Let’s start with an example.

Example 1 Carol’s Cereal Company has been accused of under filling (on average) its 20 oz boxes of toasted oats. The evidence: A sample of 100 boxes produced an average weight of 19.9 oz with a standard deviation of 0.5 oz.

How strong is the evidence?

\[\begin{align*} \overline{X} & \approx {\sf Norm}(20, \sigma / \sqrt{100}) \\ \frac{\overline{X} - 20}{\sigma / \sqrt{100}} & \approx {\sf Norm}(0, 1) \\ \frac{\overline{X} - 20}{0.5 / \sqrt{100}} & \approx {\sf T}(99) \\ \end{align*}\]

t <- -0.1 / (0.5/sqrt(100))
pt( t, df = 99)
## [1] 0.0241

So…

  • If, on average, the boxes were being filled properly (\(\mu = 20\)), then there is only a 2.4% chance of getting a sample mean as small or smaller than 19.9 oz just by chance.

  • That could happen just by chance, but it isn’t very likely.

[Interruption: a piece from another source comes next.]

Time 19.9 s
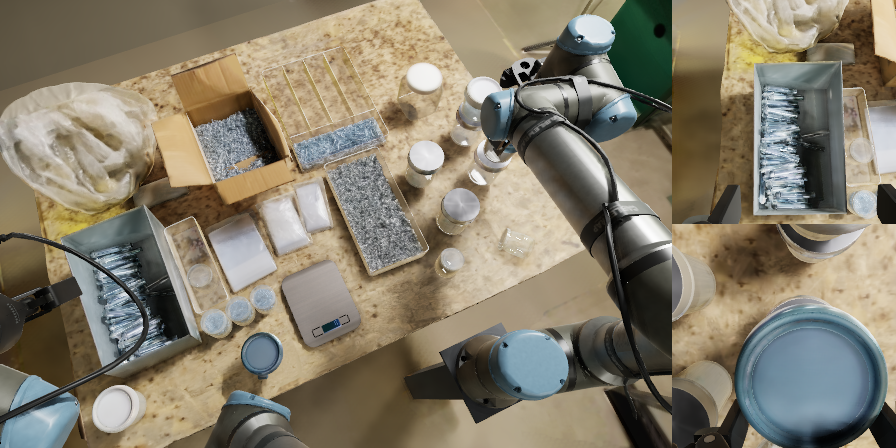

This provides evidence against the hypothesis that the average weight in all boxes is 20 oz.

  • We could also compute a confidence interval for the amount of underfilling.

    estimate = 0.1
    SE <- 0.5 / sqrt(100); SE
    ## [1] 0.05
    tstar <- qt(0.975, df = 99); tstar
    ## [1] 1.98
    estimate + c(-1,1) * tstar * SE
    ## [1] 0.000789 0.199211
    • O is not in the interval – so we have evidence that there is some underfilling.

    • The interval is just a bit narrower than (0, 0.2), so the amount of underfilling seems to be between none and 0.2 oz. We have to decide whether that amount of underfilling matters.


Hypothesis Testing

The example above illustrates the reasoning that goes into something called a hypothesis test.

Four steps

  1. State the null and alternative hypotheses.

    • We are looking to see if there is evidence against the null hypothesis.


  1. Compute a test statistic.

    • We need to summarize the evidence in our data as a single number, called the test statistic.


  1. Determine the p-value

    • p-value = the probability of observing data at least as unusual as the data we have, assuming the null hypothesis is true

    • This will be computed using the sampling distribution of the test statistic, assuming the null hypothesis is true.


  1. Draw a conclusion.

    We have two possible conclusions:

    • If the p-value is small, that means our data would be unlikely if the null hypothesis were true. This provides evidence against the null hypothesis.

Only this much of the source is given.